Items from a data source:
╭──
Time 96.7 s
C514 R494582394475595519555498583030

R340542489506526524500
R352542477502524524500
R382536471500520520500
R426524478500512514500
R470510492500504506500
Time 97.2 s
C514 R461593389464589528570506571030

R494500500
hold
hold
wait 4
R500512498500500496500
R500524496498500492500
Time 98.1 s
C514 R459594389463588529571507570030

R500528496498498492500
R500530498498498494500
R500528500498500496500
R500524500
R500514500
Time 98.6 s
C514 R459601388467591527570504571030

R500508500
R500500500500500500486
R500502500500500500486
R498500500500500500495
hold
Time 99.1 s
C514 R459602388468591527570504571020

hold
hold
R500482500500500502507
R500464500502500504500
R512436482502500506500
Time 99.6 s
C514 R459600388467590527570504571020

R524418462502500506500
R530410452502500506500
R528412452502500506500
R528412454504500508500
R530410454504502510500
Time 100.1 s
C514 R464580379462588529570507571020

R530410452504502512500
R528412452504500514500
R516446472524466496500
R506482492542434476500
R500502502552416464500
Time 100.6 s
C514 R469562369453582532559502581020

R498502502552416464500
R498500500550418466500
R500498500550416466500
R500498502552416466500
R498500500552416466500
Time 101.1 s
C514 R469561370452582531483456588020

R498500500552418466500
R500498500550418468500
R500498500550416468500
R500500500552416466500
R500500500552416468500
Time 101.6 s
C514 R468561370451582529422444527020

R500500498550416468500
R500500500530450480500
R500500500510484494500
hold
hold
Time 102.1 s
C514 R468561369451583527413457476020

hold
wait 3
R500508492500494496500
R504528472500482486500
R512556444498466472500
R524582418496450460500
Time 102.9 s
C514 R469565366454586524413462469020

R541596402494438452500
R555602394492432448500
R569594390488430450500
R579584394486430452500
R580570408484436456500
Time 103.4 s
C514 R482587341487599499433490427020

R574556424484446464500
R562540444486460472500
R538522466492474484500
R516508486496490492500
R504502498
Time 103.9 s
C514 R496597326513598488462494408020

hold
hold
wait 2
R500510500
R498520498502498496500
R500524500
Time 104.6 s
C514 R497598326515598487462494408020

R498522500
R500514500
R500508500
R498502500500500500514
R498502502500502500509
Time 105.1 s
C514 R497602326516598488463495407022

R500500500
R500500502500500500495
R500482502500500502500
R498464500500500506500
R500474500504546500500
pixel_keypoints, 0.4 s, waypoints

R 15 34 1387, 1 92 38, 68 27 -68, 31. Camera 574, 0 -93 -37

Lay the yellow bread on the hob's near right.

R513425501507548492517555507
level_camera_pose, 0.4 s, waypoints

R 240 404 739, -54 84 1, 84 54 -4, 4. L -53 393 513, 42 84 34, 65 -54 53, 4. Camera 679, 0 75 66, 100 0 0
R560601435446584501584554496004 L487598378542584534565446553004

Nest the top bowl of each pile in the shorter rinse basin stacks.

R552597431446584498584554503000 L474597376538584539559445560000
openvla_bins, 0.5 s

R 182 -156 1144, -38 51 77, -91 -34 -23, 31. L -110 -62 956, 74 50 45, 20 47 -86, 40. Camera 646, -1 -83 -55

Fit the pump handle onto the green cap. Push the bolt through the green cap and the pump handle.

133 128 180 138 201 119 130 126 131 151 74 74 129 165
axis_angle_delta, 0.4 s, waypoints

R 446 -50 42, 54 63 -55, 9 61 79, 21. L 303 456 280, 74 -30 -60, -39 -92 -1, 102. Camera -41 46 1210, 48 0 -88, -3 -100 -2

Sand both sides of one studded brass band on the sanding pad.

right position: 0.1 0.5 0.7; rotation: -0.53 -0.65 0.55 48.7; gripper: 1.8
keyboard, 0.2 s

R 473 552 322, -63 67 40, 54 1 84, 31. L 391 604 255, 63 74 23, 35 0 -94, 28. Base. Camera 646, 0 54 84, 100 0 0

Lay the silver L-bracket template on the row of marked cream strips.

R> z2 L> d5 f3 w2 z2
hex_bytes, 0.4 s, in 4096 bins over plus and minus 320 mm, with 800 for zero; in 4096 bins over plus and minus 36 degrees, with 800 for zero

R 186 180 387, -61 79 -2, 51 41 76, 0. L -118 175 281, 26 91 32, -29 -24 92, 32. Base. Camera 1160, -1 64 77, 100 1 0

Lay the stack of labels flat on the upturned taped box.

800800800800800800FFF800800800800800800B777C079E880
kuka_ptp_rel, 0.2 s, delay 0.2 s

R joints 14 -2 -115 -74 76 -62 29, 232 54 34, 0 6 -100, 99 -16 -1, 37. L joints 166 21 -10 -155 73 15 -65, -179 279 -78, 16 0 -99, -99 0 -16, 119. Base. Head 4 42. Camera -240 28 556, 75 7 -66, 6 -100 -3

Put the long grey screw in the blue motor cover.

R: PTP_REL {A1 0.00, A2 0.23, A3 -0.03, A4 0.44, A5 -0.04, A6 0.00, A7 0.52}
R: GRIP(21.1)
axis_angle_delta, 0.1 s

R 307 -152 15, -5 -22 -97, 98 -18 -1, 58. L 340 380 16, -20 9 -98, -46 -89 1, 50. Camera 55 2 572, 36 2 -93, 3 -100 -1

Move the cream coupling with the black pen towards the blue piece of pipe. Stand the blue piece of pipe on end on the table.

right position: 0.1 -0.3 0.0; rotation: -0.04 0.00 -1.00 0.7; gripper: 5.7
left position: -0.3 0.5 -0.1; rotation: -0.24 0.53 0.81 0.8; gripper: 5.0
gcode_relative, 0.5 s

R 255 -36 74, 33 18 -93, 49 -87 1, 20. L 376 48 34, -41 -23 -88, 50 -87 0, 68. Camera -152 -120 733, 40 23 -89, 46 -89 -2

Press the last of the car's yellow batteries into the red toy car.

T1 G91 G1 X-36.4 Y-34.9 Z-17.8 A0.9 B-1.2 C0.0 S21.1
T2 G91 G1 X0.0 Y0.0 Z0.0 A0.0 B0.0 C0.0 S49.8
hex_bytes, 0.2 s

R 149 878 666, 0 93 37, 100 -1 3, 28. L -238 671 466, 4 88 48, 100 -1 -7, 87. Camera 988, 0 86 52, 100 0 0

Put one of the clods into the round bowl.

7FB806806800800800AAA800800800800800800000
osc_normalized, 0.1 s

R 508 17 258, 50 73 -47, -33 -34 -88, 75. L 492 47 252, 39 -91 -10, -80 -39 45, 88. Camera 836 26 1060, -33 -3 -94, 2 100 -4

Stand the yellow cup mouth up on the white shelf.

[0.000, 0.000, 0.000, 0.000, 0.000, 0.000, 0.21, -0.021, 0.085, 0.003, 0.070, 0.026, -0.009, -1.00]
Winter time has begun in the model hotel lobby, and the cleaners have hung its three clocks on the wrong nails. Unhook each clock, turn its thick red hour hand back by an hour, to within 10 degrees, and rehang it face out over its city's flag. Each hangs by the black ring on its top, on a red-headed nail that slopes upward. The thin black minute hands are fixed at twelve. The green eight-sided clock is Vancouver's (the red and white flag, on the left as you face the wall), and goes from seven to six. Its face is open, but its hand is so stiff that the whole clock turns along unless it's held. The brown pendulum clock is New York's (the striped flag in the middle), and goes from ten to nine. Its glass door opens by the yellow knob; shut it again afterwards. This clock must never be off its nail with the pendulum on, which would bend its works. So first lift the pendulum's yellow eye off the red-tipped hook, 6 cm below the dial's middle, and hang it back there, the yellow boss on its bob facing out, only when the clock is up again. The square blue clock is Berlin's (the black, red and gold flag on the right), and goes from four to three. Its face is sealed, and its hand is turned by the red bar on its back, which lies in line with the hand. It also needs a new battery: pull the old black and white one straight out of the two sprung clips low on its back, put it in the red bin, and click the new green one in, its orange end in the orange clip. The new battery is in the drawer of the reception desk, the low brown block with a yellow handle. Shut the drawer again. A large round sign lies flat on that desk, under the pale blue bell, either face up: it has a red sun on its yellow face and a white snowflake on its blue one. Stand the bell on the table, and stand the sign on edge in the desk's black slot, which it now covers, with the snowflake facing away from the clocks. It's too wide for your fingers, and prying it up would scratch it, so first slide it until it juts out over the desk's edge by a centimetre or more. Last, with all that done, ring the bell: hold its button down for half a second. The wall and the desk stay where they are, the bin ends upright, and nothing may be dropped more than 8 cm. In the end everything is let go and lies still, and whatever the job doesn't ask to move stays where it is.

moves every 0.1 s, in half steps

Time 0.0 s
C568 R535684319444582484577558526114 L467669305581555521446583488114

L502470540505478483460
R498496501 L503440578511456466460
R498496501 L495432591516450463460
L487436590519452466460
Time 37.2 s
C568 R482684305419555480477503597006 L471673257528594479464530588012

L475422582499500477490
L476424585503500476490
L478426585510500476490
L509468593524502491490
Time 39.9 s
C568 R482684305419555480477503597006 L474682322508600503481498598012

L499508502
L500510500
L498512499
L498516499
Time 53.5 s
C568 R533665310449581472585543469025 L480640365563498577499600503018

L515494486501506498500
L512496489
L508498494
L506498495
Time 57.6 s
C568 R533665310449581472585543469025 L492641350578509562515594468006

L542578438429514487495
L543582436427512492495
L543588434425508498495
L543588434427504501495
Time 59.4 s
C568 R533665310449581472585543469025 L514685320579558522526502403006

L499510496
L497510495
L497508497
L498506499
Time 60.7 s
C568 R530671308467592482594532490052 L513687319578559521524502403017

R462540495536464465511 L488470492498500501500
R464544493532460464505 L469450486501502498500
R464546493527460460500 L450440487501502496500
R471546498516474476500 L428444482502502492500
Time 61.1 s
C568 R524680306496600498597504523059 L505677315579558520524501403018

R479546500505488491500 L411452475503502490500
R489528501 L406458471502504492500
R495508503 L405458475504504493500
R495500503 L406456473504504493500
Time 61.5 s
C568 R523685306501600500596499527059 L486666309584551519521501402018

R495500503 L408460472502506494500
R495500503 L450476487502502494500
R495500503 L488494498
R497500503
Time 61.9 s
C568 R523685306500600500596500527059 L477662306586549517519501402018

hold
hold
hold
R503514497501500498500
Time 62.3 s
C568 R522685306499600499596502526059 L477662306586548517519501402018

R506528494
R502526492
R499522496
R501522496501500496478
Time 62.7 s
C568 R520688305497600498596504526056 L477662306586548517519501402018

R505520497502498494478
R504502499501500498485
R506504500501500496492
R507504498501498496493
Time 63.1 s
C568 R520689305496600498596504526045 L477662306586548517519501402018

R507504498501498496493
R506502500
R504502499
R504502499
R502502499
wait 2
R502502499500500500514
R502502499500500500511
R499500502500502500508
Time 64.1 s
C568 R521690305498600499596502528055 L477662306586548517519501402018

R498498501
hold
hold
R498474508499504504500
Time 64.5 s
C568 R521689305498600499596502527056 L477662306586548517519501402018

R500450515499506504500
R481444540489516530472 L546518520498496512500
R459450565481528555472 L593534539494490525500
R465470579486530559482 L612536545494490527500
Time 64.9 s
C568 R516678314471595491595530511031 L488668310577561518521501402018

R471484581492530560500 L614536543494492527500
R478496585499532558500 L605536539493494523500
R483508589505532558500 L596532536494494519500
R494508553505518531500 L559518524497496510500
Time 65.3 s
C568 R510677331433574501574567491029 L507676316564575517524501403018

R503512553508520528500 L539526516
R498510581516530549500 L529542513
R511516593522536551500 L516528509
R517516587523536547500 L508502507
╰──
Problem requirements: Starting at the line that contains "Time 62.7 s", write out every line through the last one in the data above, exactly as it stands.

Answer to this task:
Time 62.7 s
C568 R520688305497600498596504526056 L477662306586548517519501402018

R505520497502498494478
R504502499501500498485
R506504500501500496492
R507504498501498496493
Time 63.1 s
C568 R520689305496600498596504526045 L477662306586548517519501402018

R507504498501498496493
R506502500
R504502499
R504502499
R502502499
wait 2
R502502499500500500514
R502502499500500500511
R499500502500502500508
Time 64.1 s
C568 R521690305498600499596502528055 L477662306586548517519501402018

R498498501
hold
hold
R498474508499504504500
Time 64.5 s
C568 R521689305498600499596502527056 L477662306586548517519501402018

R500450515499506504500
R481444540489516530472 L546518520498496512500
R459450565481528555472 L593534539494490525500
R465470579486530559482 L612536545494490527500
Time 64.9 s
C568 R516678314471595491595530511031 L488668310577561518521501402018

R471484581492530560500 L614536543494492527500
R478496585499532558500 L605536539493494523500
R483508589505532558500 L596532536494494519500
R494508553505518531500 L559518524497496510500
Time 65.3 s
C568 R510677331433574501574567491029 L507676316564575517524501403018

R503512553508520528500 L539526516
R498510581516530549500 L529542513
R511516593522536551500 L516528509
R517516587523536547500 L508502507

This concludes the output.